緊急事態宣言のさらなる延長が視野に入ってきている。当初の予定通り、少なくとも6月いっぱいは厳しい状況となるので、改めて自施設の戦略を最終調整してほしい。
さて、そのような中で期待されているのが、地域観光事業支援(俗称ミニGo To)である。ミニGo Toが、どんな支援かというと、Go To再開までのつなぎ支援策のような位置づけである。その特徴は三つある。(1)県内発着の旅行を対象とすること(2)感染状況がステージ2以下の都道府県で対象となること(3)補助金額は1人1泊最大5千円、地域クーポン2千円であること―である。

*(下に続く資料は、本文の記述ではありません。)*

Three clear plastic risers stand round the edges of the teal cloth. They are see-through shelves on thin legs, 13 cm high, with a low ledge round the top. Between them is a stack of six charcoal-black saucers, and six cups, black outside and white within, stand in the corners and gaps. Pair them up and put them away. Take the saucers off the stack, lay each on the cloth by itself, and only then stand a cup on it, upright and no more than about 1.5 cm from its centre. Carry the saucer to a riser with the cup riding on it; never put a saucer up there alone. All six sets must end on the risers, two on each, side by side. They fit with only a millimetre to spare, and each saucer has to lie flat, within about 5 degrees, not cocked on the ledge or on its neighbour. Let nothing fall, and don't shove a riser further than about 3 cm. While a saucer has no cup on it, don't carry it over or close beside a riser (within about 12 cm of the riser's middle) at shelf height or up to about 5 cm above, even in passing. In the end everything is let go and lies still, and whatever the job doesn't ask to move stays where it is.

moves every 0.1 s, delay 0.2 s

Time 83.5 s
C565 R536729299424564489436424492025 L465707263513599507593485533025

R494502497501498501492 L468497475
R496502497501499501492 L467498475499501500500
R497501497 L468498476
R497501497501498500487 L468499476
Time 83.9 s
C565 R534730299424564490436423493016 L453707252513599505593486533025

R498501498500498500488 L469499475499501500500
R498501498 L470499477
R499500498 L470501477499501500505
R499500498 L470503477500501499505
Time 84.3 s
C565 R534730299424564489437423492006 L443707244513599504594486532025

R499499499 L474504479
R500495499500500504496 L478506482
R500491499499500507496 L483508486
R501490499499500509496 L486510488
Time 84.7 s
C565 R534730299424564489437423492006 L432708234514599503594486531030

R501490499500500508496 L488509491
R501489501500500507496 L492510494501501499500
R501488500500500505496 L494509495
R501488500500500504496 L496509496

しかしながら、現在この事業を実施できている都道府県は秋田県、山形県、山梨県、島根県、鳥取県など数えるほどしかなく、なかなか支援の輪が広がっていないのが実情である。そこで、4月30日に観光庁より「地域観光事業支援の対象期間の延長及び前売り宿泊・旅行券を活用した県民割への支援の明確化について」というリリースがなされた。概要は大きく分けて二つである。(1)5月31日までとされていた本事業の支援期間が12月31日宿泊分まで延長されたこと(ただし、8月31日までに予約、販売された旅行であること)(2)将来使用することのできる前売り券の販売についても補助対象とすること。
現状においては(2)の意味合いは大きい。ステージ2に至らず、旅行補助ができなくとも前売り券が販売できる形であれば、資金繰りの助けとなるからである。実際、このモデルでスタートしているのは長野県のみであるが、各事業者200枚限定販売という形ではあったが、順調な売れ行きを見せている。やはり、お得になる何かは人を動かす動機付けとなっている。
今後、全国展開も想定されるので、長野県のモデルは一つの参考ケースとしてチェックしておくことをお勧めする。前売り券に取り組む際は、今までの国や自治体が中心となり発行をしてくれて、待ちの営業スタイルでよかった点とは一線を画するので、しっかりと計画的に販売戦略を立てていきたい。
ワクチン接種が進む中で、もう少しの辛抱であるので、このようなさまざまな支援策を活用して何とかしのいでほしい。